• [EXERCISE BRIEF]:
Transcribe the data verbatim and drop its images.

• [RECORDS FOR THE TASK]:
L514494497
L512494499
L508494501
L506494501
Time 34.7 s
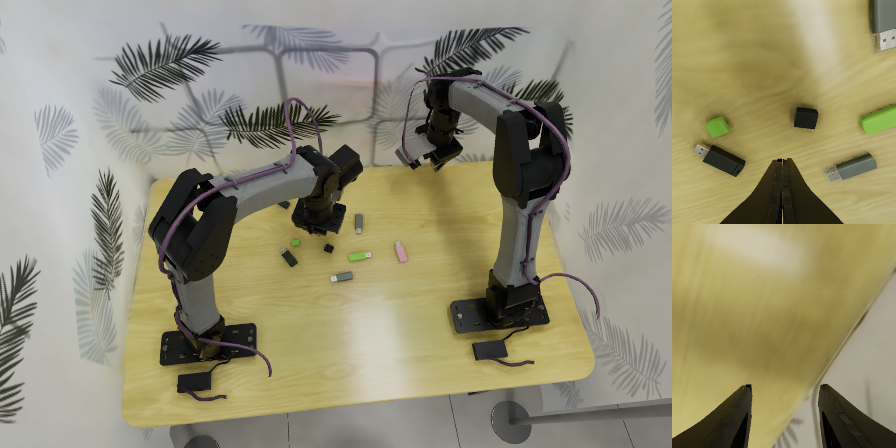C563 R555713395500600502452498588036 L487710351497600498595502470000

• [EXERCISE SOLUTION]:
L514494497
L512494499
L508494501
L506494501
Time 34.7 s
C563 R555713395500600502452498588036 L487710351497600498595502470000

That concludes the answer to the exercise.